Give the runner three async callables bound to your storage and expose the public entrypoint:

from dna.adapters._migrations import run_migrations

MIGRATIONS: dict[int, str] = {1: "CREATE TABLE ...", 2: "ALTER TABLE ..."}

class MySource(WritableSourcePort):
    async def run_schema_migrations(self) -> list[int]:
        """Public entrypoint — also call it from your boot path."""
        return await run_migrations(
            MIGRATIONS,
            ensure_control_table=self._ensure_control_table,  # CREATE TABLE IF NOT EXISTS my_control(version, applied_at)
            fetch_applied=self._fetch_applied,                # -> versions already recorded
            apply_version=self._apply_one,                    # apply payload + record version, atomically for YOUR dialect
            dialect="MyStore",
        )

The conformance kit picks the capability up by duck-typing (same pattern as list_scopes): an adapter exposing run_schema_migrations() gets the schema_migrations_idempotent case — after boot, a re-run must return [] (the control table survived in the backing store). Adapters without SQL storage simply don't implement the method and the case skips.

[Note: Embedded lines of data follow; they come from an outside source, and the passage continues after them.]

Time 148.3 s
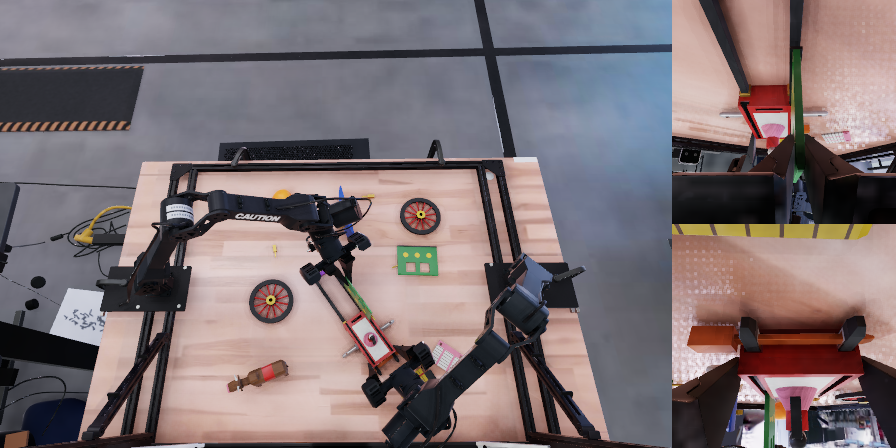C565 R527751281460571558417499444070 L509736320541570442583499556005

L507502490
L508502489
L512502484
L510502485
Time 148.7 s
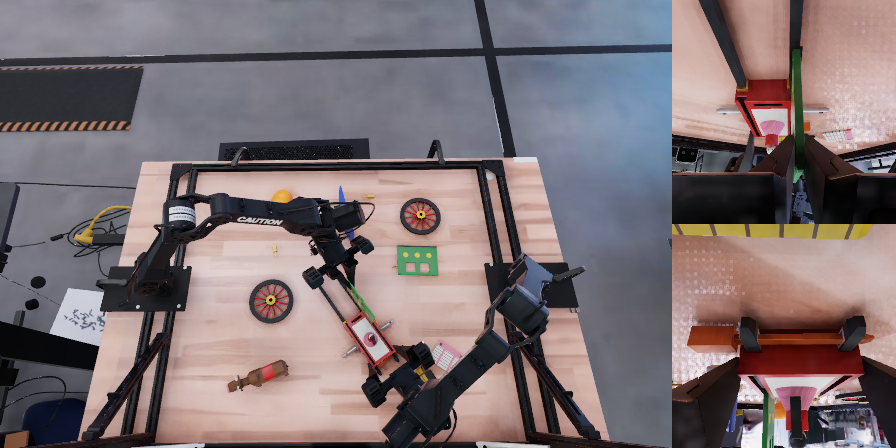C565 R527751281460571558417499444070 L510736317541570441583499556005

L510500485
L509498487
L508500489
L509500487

TypeScript parity (honest state)

The TS SDK has no SQLite adapter; its raw PostgresSource (packages/sdk-ts/src/adapters/postgres/) stays — a deliberate asymmetry after s-retire-raw-sql-adapters: Python consolidated its two raw SQL adapters onto SQLAlchemy (an engine TS doesn't have), while TS has exactly one SQL adapter and nothing to unify. It keeps its own migration mechanism — MIGRATIONS: Record<number, string[]> in migrations.ts + an inline _runMigrations() in source.ts. The algorithm matches this contract 1:1 (same dna_schema_migrations control table, numbered forward-only, one transaction per version wrapping statements + record, {schema} placeholder, auto-run on first use).

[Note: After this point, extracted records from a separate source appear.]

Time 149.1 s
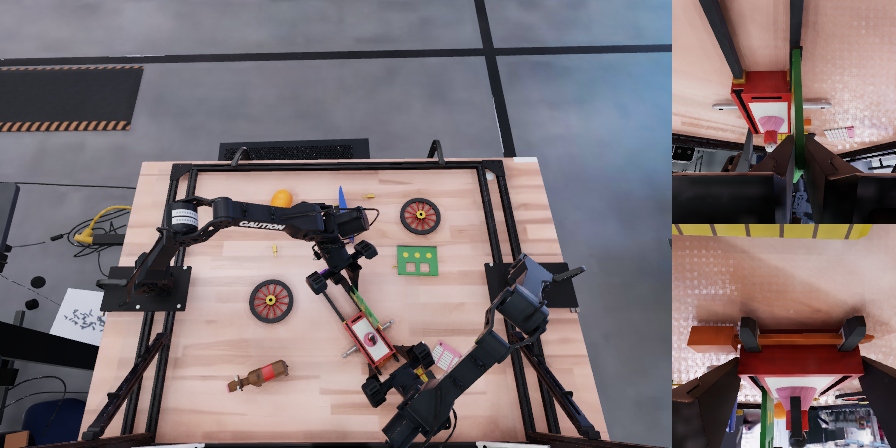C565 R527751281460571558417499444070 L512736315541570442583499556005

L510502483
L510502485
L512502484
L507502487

Known cross-language divergence (do not share a schema between the two SDKs): the version numbering streams differ — e.g. Py v3 is the tenant column/PK migration while TS v3 is a different tenant variant, Py's dna_documents.content is TEXT vs TS JSONB, and TS ships only v1-v4 (no outbox/edges/hot-field-index migrations). Same control-table name + different meaning per number means pointing both SDKs at the SAME Postgres schema is unsupported: each would try to "complete" the other's history with conflicting DDL. One schema belongs to one SDK.